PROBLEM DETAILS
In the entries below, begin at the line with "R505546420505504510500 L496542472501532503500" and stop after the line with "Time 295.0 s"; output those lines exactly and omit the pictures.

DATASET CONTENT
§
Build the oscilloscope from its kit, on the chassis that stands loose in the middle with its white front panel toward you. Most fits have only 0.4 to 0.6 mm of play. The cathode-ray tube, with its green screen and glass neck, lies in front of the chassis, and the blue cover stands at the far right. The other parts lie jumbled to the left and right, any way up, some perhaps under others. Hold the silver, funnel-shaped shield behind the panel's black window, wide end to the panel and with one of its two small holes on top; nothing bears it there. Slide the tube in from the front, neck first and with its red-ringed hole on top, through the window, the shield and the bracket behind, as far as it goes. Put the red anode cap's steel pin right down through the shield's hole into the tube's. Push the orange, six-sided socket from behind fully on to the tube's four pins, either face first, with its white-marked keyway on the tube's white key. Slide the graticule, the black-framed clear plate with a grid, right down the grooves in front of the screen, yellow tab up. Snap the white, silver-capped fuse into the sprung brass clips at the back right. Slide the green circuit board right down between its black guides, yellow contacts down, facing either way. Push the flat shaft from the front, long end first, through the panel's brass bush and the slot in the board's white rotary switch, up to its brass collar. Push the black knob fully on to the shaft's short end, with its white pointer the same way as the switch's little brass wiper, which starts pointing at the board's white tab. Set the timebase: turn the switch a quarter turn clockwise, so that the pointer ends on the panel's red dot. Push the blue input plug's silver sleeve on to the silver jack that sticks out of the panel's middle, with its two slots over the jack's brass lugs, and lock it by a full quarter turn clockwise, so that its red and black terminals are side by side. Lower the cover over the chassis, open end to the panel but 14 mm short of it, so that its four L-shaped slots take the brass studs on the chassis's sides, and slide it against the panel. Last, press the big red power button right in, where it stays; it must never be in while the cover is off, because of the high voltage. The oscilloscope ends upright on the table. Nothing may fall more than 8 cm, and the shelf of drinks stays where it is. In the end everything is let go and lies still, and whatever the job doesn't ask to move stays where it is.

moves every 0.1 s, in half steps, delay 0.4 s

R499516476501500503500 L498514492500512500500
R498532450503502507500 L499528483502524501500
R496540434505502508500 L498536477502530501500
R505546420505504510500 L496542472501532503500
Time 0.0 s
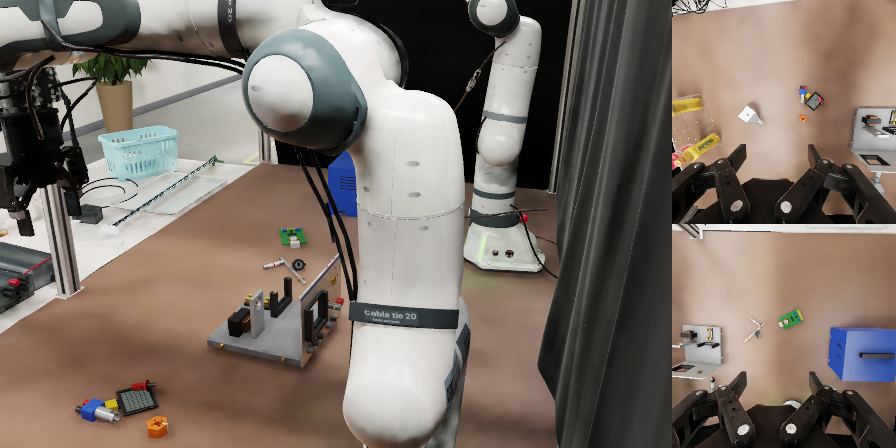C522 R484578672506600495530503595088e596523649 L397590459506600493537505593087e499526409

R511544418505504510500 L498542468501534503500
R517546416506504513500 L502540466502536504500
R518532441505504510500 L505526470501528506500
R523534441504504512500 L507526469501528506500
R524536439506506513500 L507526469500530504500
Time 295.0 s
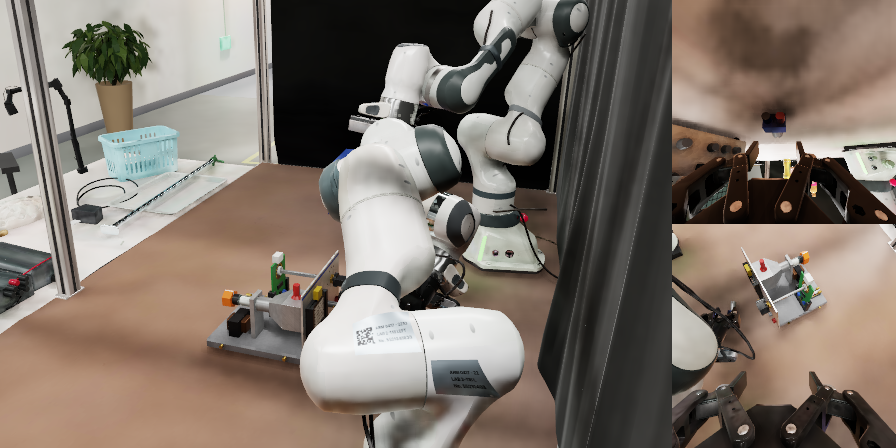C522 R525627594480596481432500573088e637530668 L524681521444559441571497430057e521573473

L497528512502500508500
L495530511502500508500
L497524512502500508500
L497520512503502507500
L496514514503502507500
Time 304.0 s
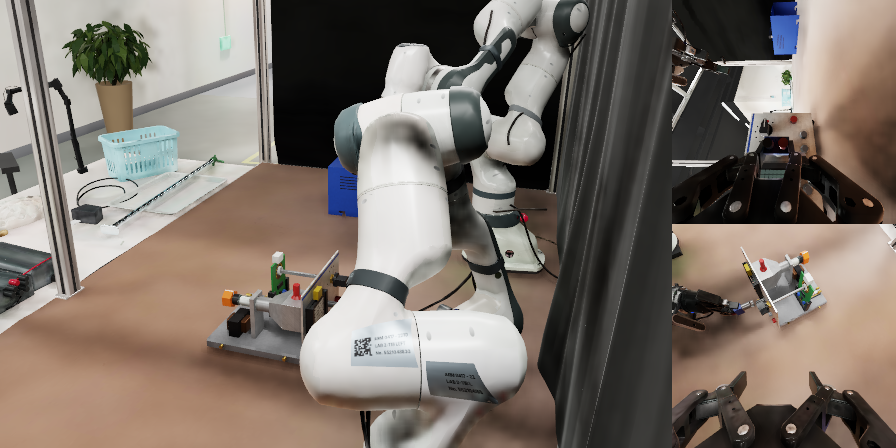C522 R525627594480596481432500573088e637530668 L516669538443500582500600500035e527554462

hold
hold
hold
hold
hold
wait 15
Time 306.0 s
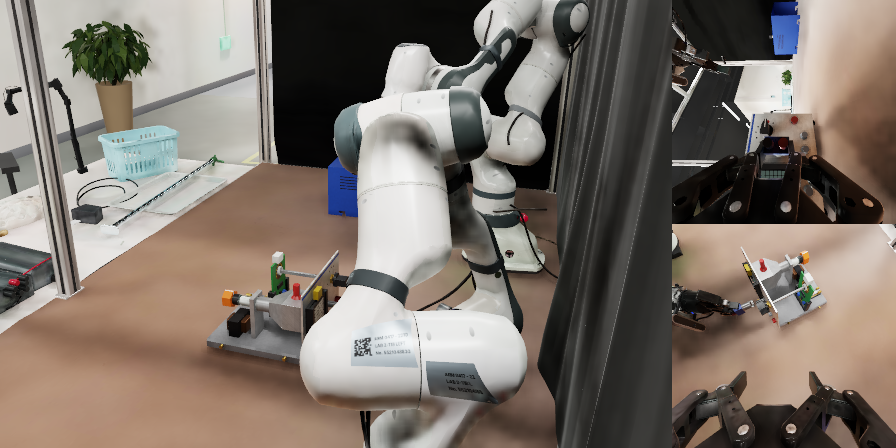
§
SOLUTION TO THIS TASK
R505546420505504510500 L496542472501532503500
Time 0.0 s
C522 R484578672506600495530503595088e596523649 L397590459506600493537505593087e499526409

R511544418505504510500 L498542468501534503500
R517546416506504513500 L502540466502536504500
R518532441505504510500 L505526470501528506500
R523534441504504512500 L507526469501528506500
R524536439506506513500 L507526469500530504500
Time 295.0 s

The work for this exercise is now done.